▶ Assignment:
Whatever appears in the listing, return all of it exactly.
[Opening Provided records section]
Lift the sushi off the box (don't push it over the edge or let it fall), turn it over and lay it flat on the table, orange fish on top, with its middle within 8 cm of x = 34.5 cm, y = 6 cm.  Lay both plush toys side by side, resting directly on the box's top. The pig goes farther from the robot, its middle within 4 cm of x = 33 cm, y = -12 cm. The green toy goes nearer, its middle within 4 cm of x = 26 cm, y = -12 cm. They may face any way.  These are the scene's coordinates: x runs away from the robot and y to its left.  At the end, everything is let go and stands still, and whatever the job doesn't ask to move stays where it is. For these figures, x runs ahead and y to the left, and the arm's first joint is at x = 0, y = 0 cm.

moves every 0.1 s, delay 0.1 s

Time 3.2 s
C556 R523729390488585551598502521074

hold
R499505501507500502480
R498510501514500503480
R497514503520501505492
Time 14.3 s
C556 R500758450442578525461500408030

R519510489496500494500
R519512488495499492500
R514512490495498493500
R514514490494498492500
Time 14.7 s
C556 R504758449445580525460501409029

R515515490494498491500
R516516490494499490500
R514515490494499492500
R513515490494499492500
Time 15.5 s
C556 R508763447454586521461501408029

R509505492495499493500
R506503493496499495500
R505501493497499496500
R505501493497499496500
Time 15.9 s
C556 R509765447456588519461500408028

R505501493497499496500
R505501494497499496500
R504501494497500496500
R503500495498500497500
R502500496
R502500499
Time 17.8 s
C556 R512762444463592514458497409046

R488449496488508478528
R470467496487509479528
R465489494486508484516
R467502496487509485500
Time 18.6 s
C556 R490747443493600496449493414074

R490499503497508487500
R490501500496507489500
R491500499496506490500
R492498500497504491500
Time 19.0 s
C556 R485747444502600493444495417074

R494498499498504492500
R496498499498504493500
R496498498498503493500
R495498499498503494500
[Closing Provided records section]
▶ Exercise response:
Lift the sushi off the box (don't push it over the edge or let it fall), turn it over and lay it flat on the table, orange fish on top, with its middle within 8 cm of x = 34.5 cm, y = 6 cm.  Lay both plush toys side by side, resting directly on the box's top. The pig goes farther from the robot, its middle within 4 cm of x = 33 cm, y = -12 cm. The green toy goes nearer, its middle within 4 cm of x = 26 cm, y = -12 cm. They may face any way.  These are the scene's coordinates: x runs away from the robot and y to its left.  At the end, everything is let go and stands still, and whatever the job doesn't ask to move stays where it is. For these figures, x runs ahead and y to the left, and the arm's first joint is at x = 0, y = 0 cm.

moves every 0.1 s, delay 0.1 s

Time 3.2 s
C556 R523729390488585551598502521074

hold
R499505501507500502480
R498510501514500503480
R497514503520501505492
Time 14.3 s
C556 R500758450442578525461500408030

R519510489496500494500
R519512488495499492500
R514512490495498493500
R514514490494498492500
Time 14.7 s
C556 R504758449445580525460501409029

R515515490494498491500
R516516490494499490500
R514515490494499492500
R513515490494499492500
Time 15.5 s
C556 R508763447454586521461501408029

R509505492495499493500
R506503493496499495500
R505501493497499496500
R505501493497499496500
Time 15.9 s
C556 R509765447456588519461500408028

R505501493497499496500
R505501494497499496500
R504501494497500496500
R503500495498500497500
R502500496
R502500499
Time 17.8 s
C556 R512762444463592514458497409046

R488449496488508478528
R470467496487509479528
R465489494486508484516
R467502496487509485500
Time 18.6 s
C556 R490747443493600496449493414074

R490499503497508487500
R490501500496507489500
R491500499496506490500
R492498500497504491500
Time 19.0 s
C556 R485747444502600493444495417074

R494498499498504492500
R496498499498504493500
R496498498498503493500
R495498499498503494500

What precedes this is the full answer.